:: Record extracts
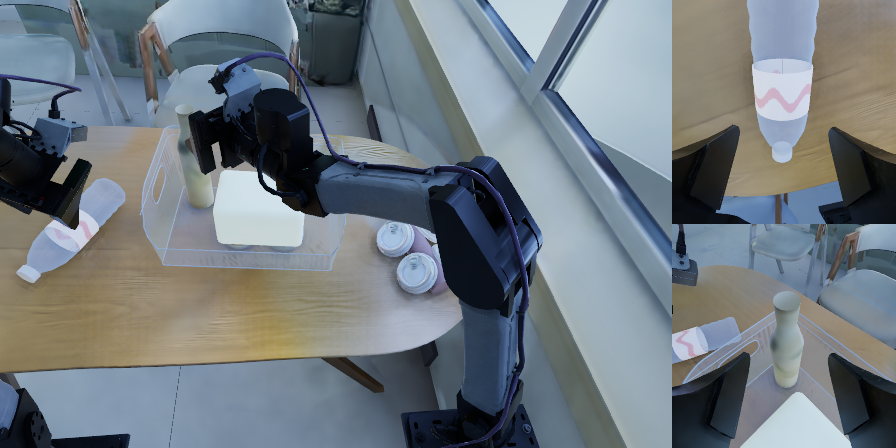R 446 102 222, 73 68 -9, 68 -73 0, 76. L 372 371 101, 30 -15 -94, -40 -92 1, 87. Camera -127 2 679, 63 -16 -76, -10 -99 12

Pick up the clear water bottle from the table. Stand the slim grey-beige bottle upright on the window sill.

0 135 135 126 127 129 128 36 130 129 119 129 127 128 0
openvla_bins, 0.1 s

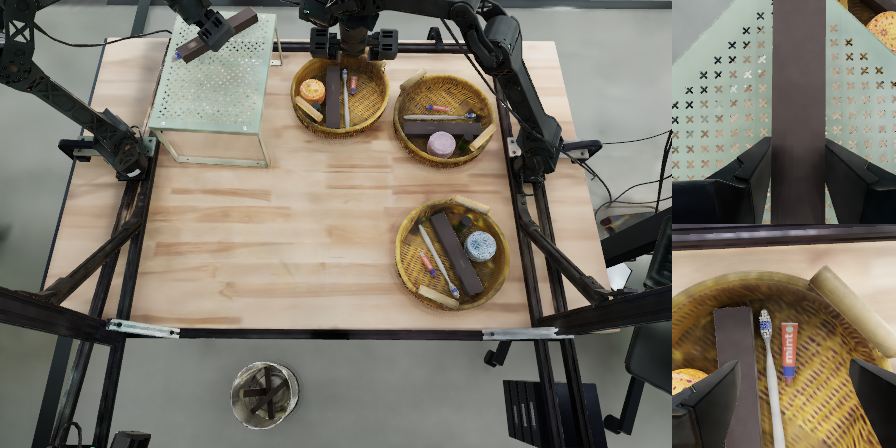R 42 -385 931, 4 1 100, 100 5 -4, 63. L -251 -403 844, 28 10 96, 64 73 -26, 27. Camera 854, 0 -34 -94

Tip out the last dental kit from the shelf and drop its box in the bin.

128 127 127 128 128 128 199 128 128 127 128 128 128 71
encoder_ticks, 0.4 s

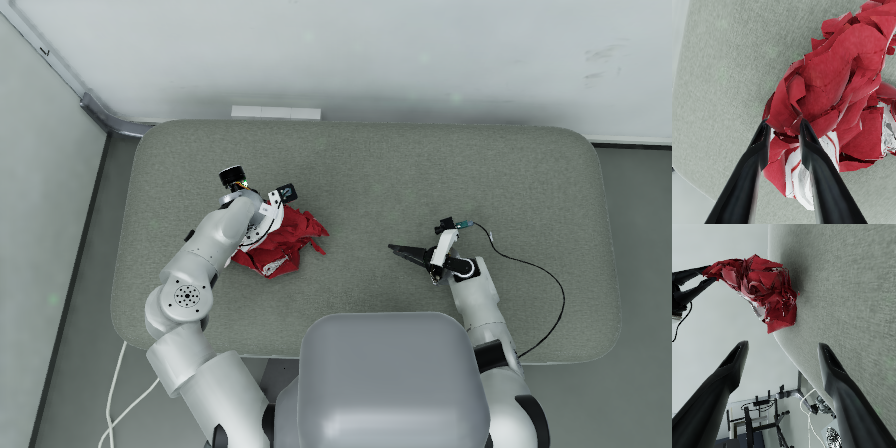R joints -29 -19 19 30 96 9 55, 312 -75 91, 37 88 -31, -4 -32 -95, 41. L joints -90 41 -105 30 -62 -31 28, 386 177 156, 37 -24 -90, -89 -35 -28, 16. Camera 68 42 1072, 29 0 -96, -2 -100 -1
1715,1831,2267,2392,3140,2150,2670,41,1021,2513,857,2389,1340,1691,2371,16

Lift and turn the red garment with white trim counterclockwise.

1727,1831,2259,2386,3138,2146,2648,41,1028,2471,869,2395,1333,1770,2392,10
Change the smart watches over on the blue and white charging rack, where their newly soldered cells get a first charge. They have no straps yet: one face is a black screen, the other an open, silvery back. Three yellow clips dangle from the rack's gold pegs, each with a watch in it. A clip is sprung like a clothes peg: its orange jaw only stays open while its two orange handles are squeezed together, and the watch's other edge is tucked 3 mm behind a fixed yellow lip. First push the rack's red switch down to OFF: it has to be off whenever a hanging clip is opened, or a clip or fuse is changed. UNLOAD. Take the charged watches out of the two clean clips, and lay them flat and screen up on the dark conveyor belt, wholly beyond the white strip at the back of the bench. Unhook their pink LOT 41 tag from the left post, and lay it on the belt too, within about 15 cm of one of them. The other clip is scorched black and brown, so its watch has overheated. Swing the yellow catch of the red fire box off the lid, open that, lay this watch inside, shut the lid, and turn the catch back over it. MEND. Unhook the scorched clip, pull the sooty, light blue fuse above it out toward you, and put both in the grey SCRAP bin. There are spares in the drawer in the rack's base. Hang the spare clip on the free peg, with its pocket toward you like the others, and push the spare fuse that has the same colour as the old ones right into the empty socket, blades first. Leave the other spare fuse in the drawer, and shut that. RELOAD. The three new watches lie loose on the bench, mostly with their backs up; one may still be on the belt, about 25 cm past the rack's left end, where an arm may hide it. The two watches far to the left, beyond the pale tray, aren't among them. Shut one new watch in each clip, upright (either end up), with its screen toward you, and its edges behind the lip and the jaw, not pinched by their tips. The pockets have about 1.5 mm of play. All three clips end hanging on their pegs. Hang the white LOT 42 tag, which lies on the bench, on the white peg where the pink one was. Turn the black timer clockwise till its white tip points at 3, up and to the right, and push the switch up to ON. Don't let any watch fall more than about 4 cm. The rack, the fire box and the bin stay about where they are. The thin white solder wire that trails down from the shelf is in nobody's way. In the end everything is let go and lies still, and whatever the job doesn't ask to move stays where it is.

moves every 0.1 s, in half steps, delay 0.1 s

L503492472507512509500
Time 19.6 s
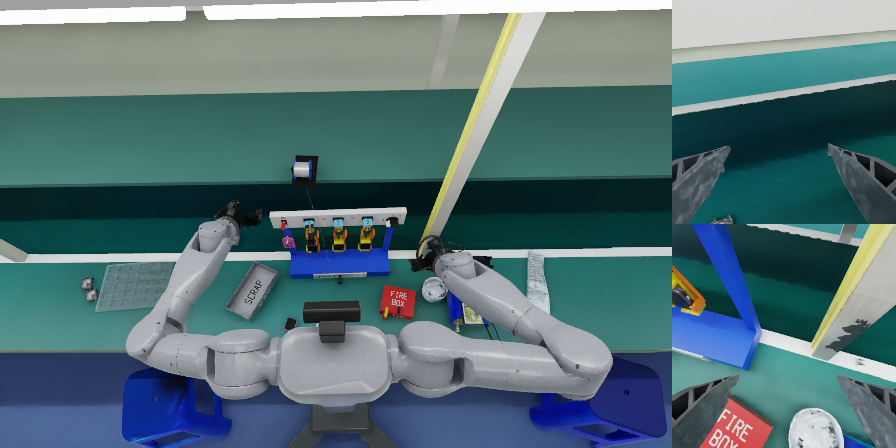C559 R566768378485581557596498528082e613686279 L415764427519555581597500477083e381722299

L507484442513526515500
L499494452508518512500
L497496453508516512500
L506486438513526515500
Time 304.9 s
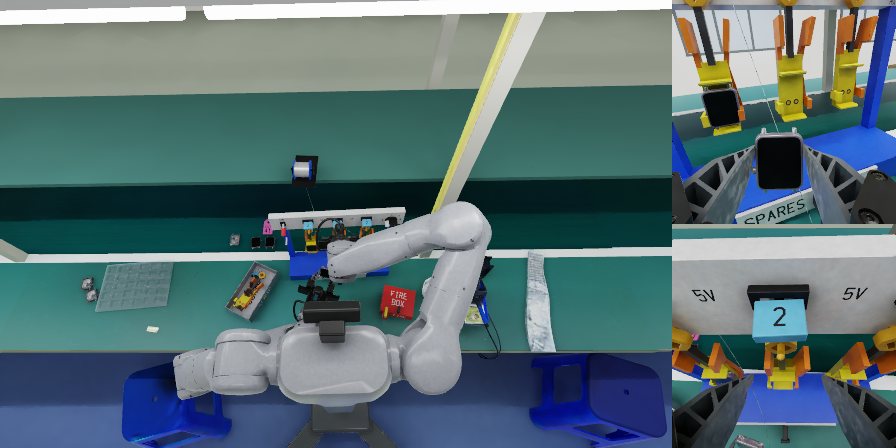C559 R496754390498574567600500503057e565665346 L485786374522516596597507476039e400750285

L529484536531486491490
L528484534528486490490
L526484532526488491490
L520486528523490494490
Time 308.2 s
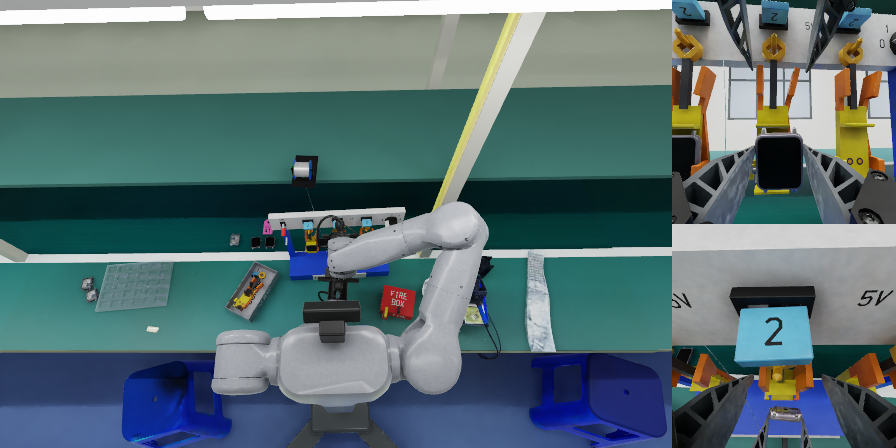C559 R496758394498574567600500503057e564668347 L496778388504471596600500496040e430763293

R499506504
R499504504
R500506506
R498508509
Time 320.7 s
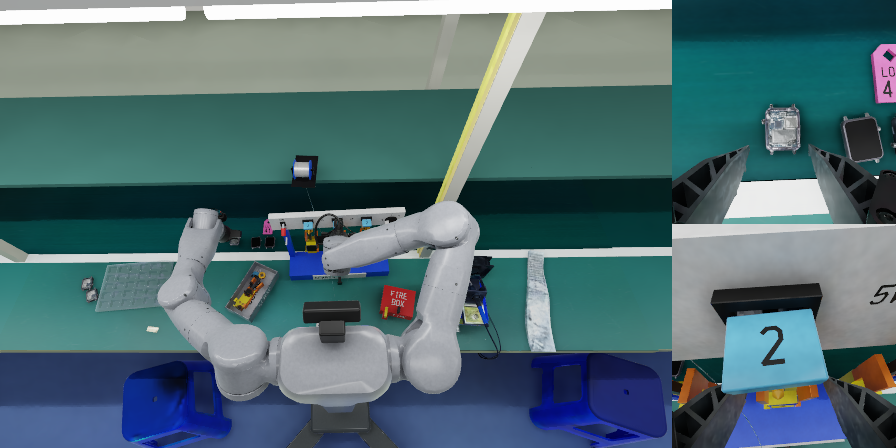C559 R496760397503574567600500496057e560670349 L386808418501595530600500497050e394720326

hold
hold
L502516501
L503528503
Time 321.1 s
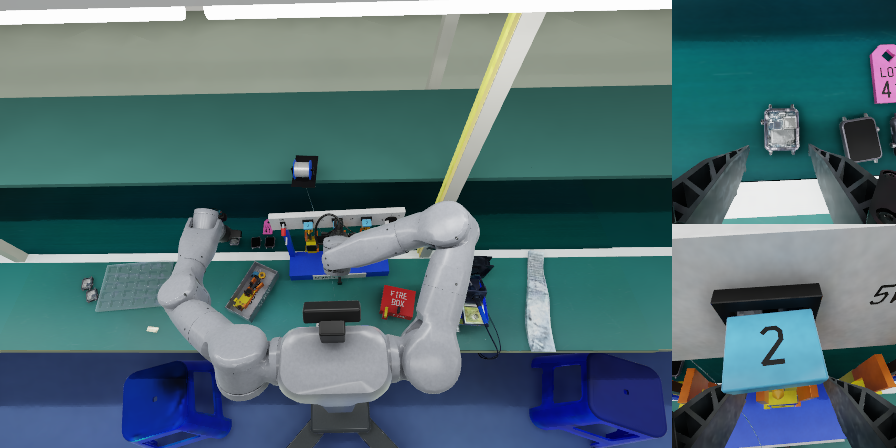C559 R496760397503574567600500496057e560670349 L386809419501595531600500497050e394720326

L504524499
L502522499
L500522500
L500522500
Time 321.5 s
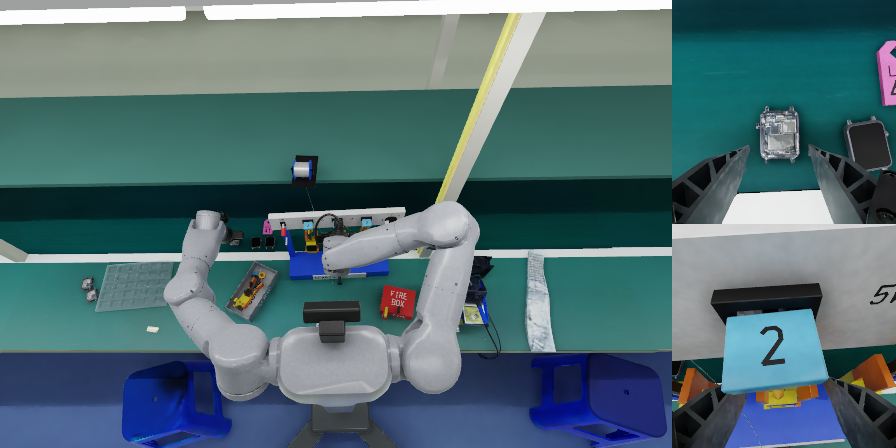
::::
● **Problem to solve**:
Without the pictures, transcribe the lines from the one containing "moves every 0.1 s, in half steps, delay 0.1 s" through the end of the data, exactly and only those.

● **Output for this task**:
moves every 0.1 s, in half steps, delay 0.1 s

L503492472507512509500
Time 19.6 s
C559 R566768378485581557596498528082e613686279 L415764427519555581597500477083e381722299

L507484442513526515500
L499494452508518512500
L497496453508516512500
L506486438513526515500
Time 304.9 s
C559 R496754390498574567600500503057e565665346 L485786374522516596597507476039e400750285

L529484536531486491490
L528484534528486490490
L526484532526488491490
L520486528523490494490
Time 308.2 s
C559 R496758394498574567600500503057e564668347 L496778388504471596600500496040e430763293

R499506504
R499504504
R500506506
R498508509
Time 320.7 s
C559 R496760397503574567600500496057e560670349 L386808418501595530600500497050e394720326

hold
hold
L502516501
L503528503
Time 321.1 s
C559 R496760397503574567600500496057e560670349 L386809419501595531600500497050e394720326

L504524499
L502522499
L500522500
L500522500
Time 321.5 s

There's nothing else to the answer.